Full protocol reference for the real-time WebSocket endpoint. Covers authentication, message types, binary mode, text buffering, and close codes.

Connection

wss://api.murmr.dev/v1/realtime

After connecting, send a config message with your API key within 10 seconds. The server responds with config_ack immediately — you can start sending text right away while auth completes in the background.

Parallel Authentication

The server sends config_ack before auth completes, saving ~200ms. Text sent during auth is queued and processed once the API key is validated. If auth fails, queued text is discarded and the connection closes with code 4002.

Plan Requirement

WebSocket is available on Realtime and Scale plans only. Other plans receive close code 4002 with a message indicating the required plan.

Client → Server Messages

→config

First message after connecting. Authenticates and configures the voice.

Parameter	Type	Default	Description
`type`required	"config"	—	Message type
`api_key`required	string	—	Your murmr API key (murmr_sk_live_... or murmr_sk_test_...)
`voice_description`	string	—	VoiceDesign description (e.g., "A warm, friendly voice"). Use this OR voice/voice_clone_prompt.
`voice`	string	—	Saved voice ID (e.g., "voice_abc123"). Requires voice_clone_prompt.
`voice_clone_prompt`	string	—	Base64-encoded voice prompt data from saved voice.
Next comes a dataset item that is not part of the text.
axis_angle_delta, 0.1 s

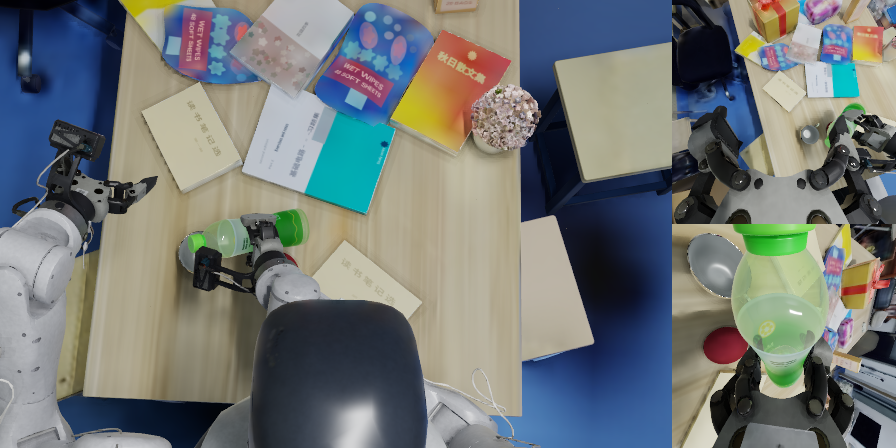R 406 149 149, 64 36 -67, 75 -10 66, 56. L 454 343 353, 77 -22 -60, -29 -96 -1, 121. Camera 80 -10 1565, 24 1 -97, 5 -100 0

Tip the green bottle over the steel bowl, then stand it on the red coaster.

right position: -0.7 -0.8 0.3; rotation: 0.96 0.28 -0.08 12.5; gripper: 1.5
Alternative to voice_description.
`language`	string	"Auto"	Full language name: English, Spanish, Portuguese, German, French, Italian, Chinese, Japanese, Korean, Russian, or "Auto"

JSON

// VoiceDesign mode
{
  "type": "config",
  "api_key": "murmr_sk_live_xxx",
  "voice_description": "A warm, professional narrator, calm and measured",
  "language": "English"
}

// Saved voice mode
{
  "type": "config",
  "api_key": "murmr_sk_live_xxx",
  "voice_clone_prompt": "BASE64_PROMPT_DATA...",
  "language": "English"
}

→text

Send text to synthesize. Text is buffered server-side and generated at natural boundaries.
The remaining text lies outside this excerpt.